An den beiden Standorten Deizisau und Esslingen wurden somit im Jahr 2024 insgesamt 2.008 Mahlzeiten nicht "umsonst" gekocht. Dadurch wurden laut "Delicious Data" 2.500 Kilogramm CO2-Emissionen und 3,7 Millionen Liter Trinkwasser eingespart. Bei Apetito Catering ersetzt die KI übrigens keinen Arbeitsplatz:
Die KI kann ja nicht kochen. Die KI ist einfach ein unterstützendes Tool für uns.
KI und Koch liegen mit gemeinsamer Prognose sehr gut
Das Startup will sich derweil vergrößern. "Wir entwickeln uns gerade von einer reinen Prognose-Lösung zu einer Plattform", erzählt Valentin Belser. Die Firma will ihren Kundinnen und Kunden noch mehr bieten und ihnen etwa auch bei der Personaleinsatzplanung helfen.

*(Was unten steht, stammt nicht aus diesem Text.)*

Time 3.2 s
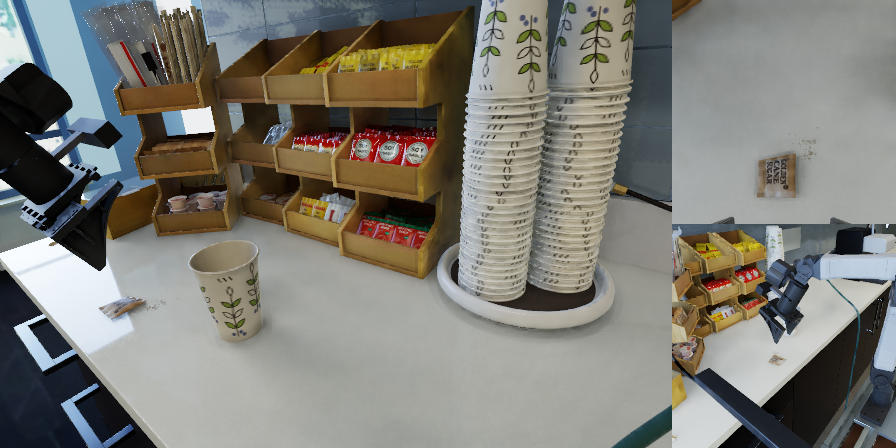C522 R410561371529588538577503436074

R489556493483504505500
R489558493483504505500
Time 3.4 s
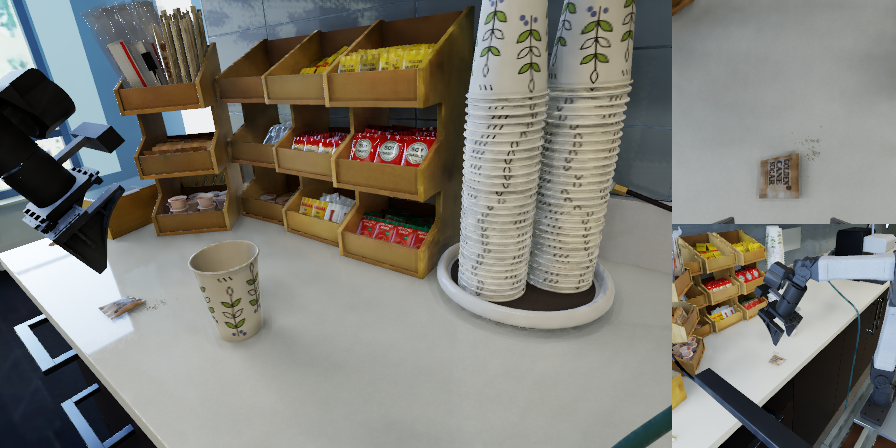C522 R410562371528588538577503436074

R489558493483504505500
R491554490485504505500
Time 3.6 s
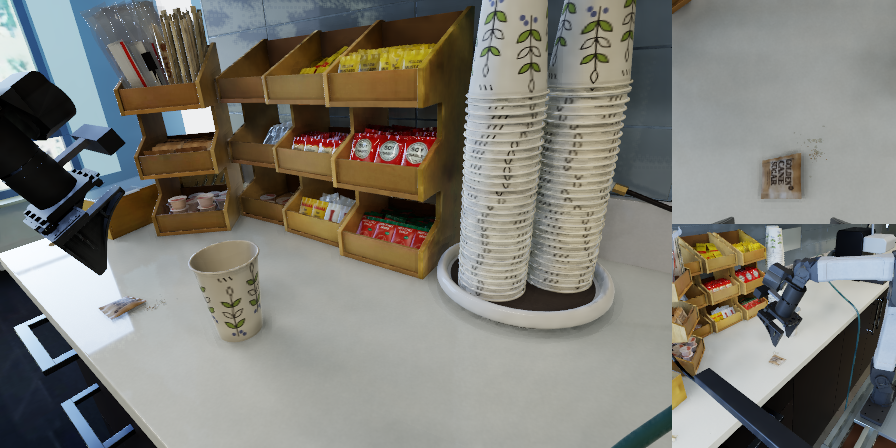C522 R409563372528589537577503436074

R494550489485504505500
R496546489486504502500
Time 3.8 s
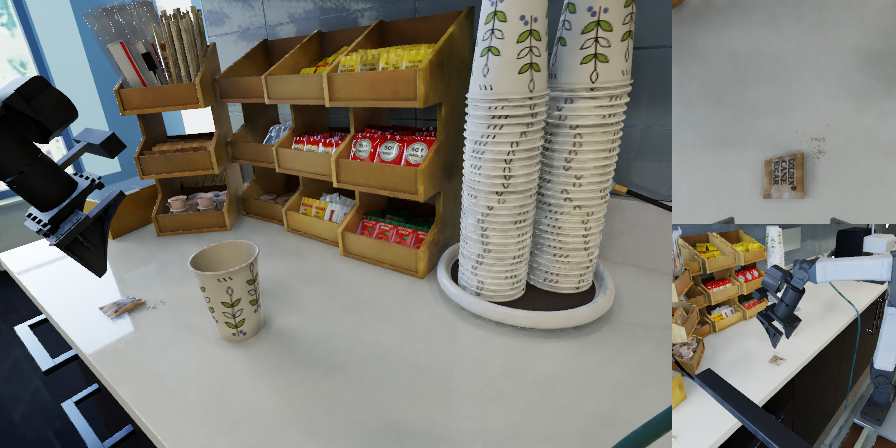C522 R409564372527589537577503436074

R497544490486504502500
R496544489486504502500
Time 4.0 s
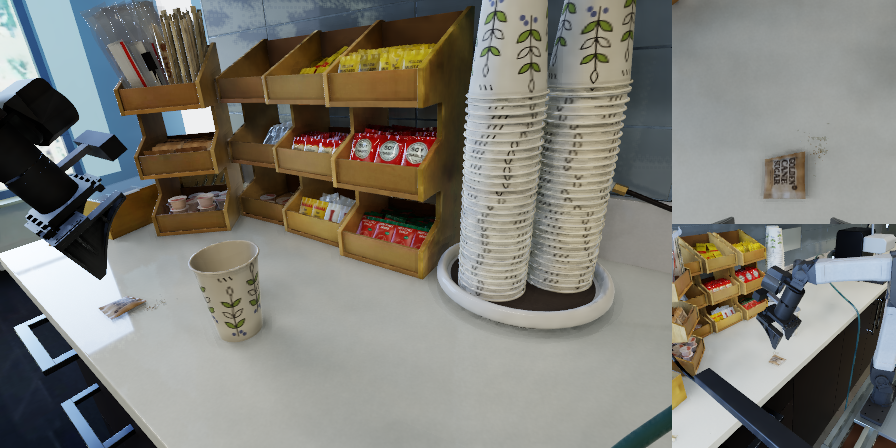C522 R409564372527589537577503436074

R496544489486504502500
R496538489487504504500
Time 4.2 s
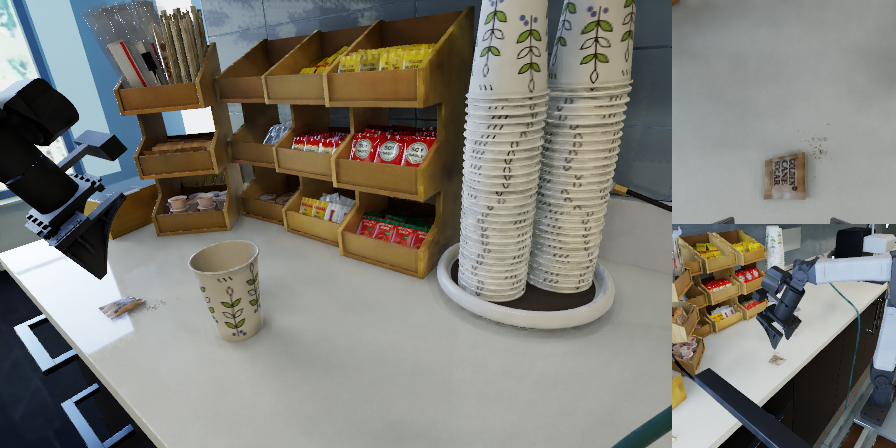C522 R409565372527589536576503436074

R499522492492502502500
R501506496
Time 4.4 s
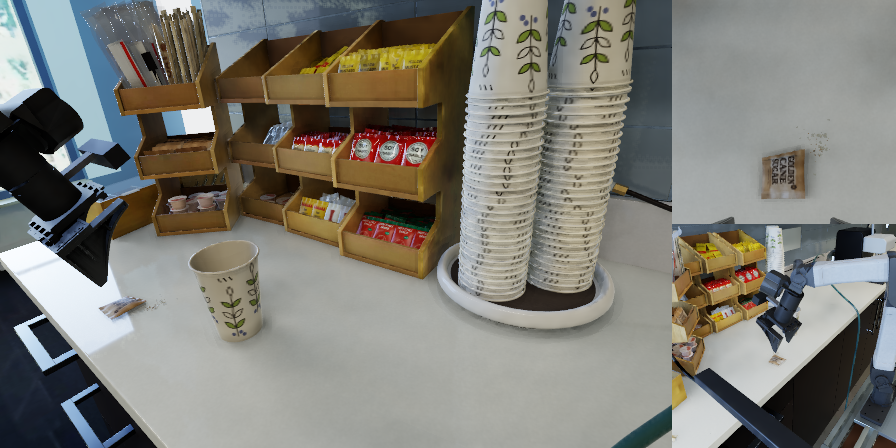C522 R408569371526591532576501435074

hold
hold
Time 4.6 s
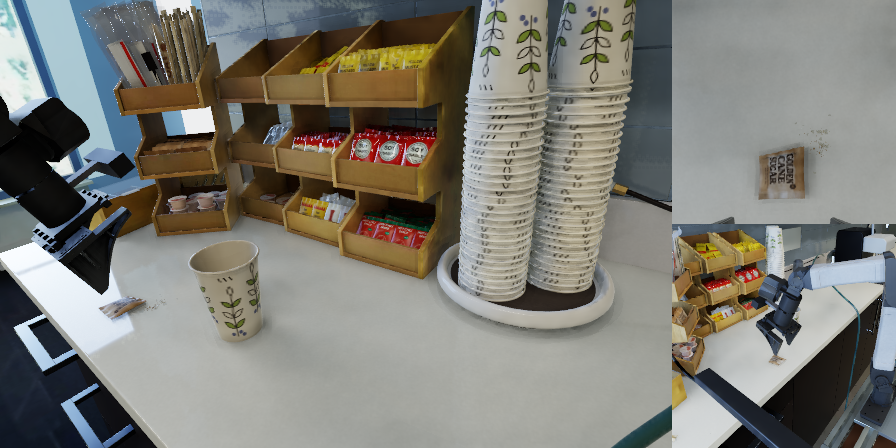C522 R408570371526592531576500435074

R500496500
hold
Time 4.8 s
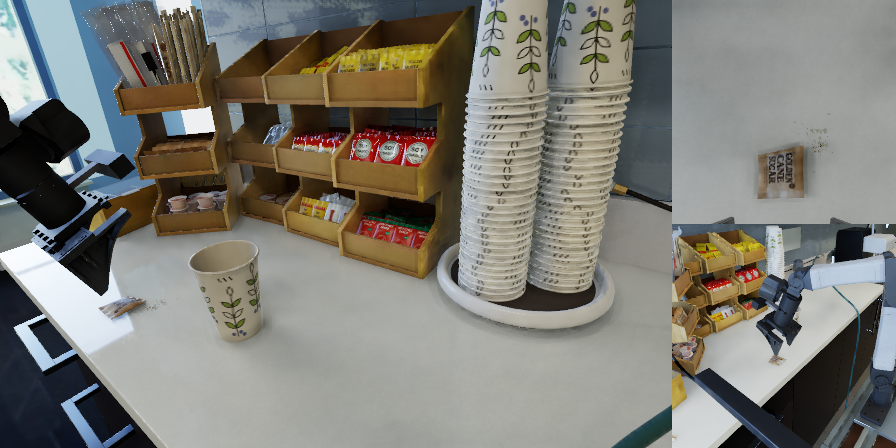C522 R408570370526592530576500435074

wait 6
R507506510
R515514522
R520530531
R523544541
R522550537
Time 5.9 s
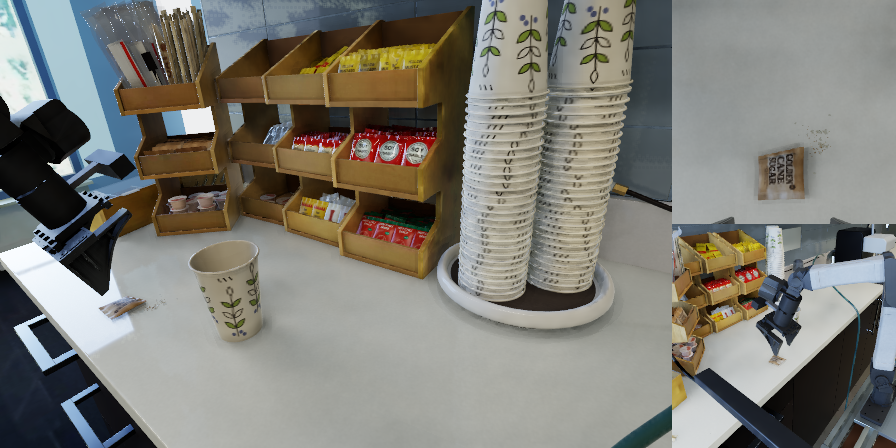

Nach dem Mittagessen zeigt sich an diesem Tag: Die "Misch-Prognose" mit sowohl den Daten der KI als auch dem Wissen des Betriebsleiters kam der Wirklichkeit am nächsten. So wurden beispielsweise 48 Portionen Schnitzel verkauft, prognostiziert waren 50. Bei Cannelloni lagen Schätzung und Ergebnis um eine verkaufte Portion auseinander und bei Rührei lag die Differenz bei zwei Portionen.